一瞬部屋がしんとして、ユトナが最初に口を開いた。
「王が……?それ……どういうことなの?」
「今朝、寝室で王が倒れているのが発見されました。……既に息はなかったようです。」
部屋はまた沈黙に包まれた。
晴れやかな朝のことだった。





もう昼も近くなった朝。テンクウの町の宿の一室で、デルガノとダグはまだ寝ていた。
ふたりとも寝相が悪いので、どちらのベッドも掛け布団は床に落ちてるしシーツはぐちゃぐちゃになってるという有様だった。
コンコンとドアをノックする音が聞こえた。それも何回も、そのうちドンドンという音で、しつこいくらいのノックの音が聞こえた。
ようやくダグが目を覚まして、目を半分しかあけてない状態でゆらゆらと歩いていってドアを開けた。
その瞬間、
「お客さんっっ!!店を閉めるよっ!支度をして出ていってくれ!」
宿屋の主人の大きな声をあびて、ダグの目は一瞬にして覚めた。ダグが面食らっていると、デルガノも主人の声に起きたらしく、
「おいおい、こっちは客だぜ…いつまで寝てたっていいじゃねえか。」
「緊急事態なんだ!!ロゼット王がお亡くなりになられた!」
「なにっ!?」
デルガノはがばっと飛び起きて、さっきまで閉じていた目をこれ以上開けないくらいに見開いた。
「そっ、それ本当か!?」
ダグ訊くと、
「ああ。今朝亡くなったそうだ。早速今日の午後に葬儀が行われるらしい。だから今日は町中の店という店が休業になる。とりあえず、早く出ていってくれ!俺も支度があるんだ。」
主人はそう言うと、支度のためにまた急いで部屋を出ていった。
「親分、なんか大変な事になったな。」
振り返ってダグが言うと、
「ああ……突然すぎるな。それにまだそんな年でもなかっただろうに。」
ダグは窓のカーテンをめくって、ちらりと外を見た。
たくさんの人々が慌ただしく動いている。たくさんの花を抱えて急ぎ足で歩く娘、果物の入った大きな箱を抱えている店の主人……おそらく葬儀の準備などに追われているのだろう。
中には、道端にも関わらず涙を流しながら城の方向へ祈りを捧げている者もいる。
「このぶんじゃ、きっと飛空船は運行してねえな。ま、ガイアから来るお偉い方用の飛空船は別だろうけど。せっかくだから、俺達も街に出て国王を見送るか。」
デルガノが言った。
「…ああ……。」
ダグは外をぼーっと眺めたまま、曖昧に返事をした。





城の中は、街以上に慌ただしかった。突然の城の主の死は、葬儀の準備やガイアの要人への連絡に追われている兵士や召使いに悲しむ暇さえ与えなかった。これまで衰えることを知らずに政治を行ってきたロゼットが今日死ぬとは、誰も予想すらできなかったことである。昨日だって何も変わったことはなかった。

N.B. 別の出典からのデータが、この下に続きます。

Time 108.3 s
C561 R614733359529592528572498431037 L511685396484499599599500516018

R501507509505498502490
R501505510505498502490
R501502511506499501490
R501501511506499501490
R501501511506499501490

兵士長グレイスは一通りの指示を部下に与えた後、国王の遺体が安置されている部屋へと向かった。
「失礼します。」
ドアを開けると、まだ蓋をしていない棺が安置されていて、そばに王子のスカウルが座っていた。
「王子、落ち着かれましたか。」
「…私はもう大丈夫だ……。」
そう言って振り返ったスカウルの目は腫れて赤くなっていた。
「私はダメだな……王子である私が人前であんなに取り乱してしまうなんて……グレイスを困らせてしまったな。」
「そんなことはございません、王子。自分の親が亡くなって取り乱さない子供などいません。当然の事なのです。」
朝、ロゼット王の死がスカウルに知らされた後、スカウルは大きな声で泣き叫んだ。スカウルがそれまでその様な行動を見せたことがなかっただけに、周りにいた人達は大いに驚いた。結局グレイスがスカウルを落ち着かせたのだった。
「……これからは、きっと辛いことや苦しいことがあるでしょう……あなたは王になられる方なのですから。もしそのような事がありましたらいつでも私にご相談ください。私はいつでも王子の味方です。」
「…ありがとう、グレイス。」
スカウルは少し目を細めて微笑んだ。
ロゼットはスカウルの唯一の親だった。母親のソフィア王妃はスカウルがまだ小さい頃に病気で亡くなっている。両親を失い、その上これからテンクウを統治していかなければならないという重い責任を背負う事になるスカウルの事が、グレイスは心配でならなかった。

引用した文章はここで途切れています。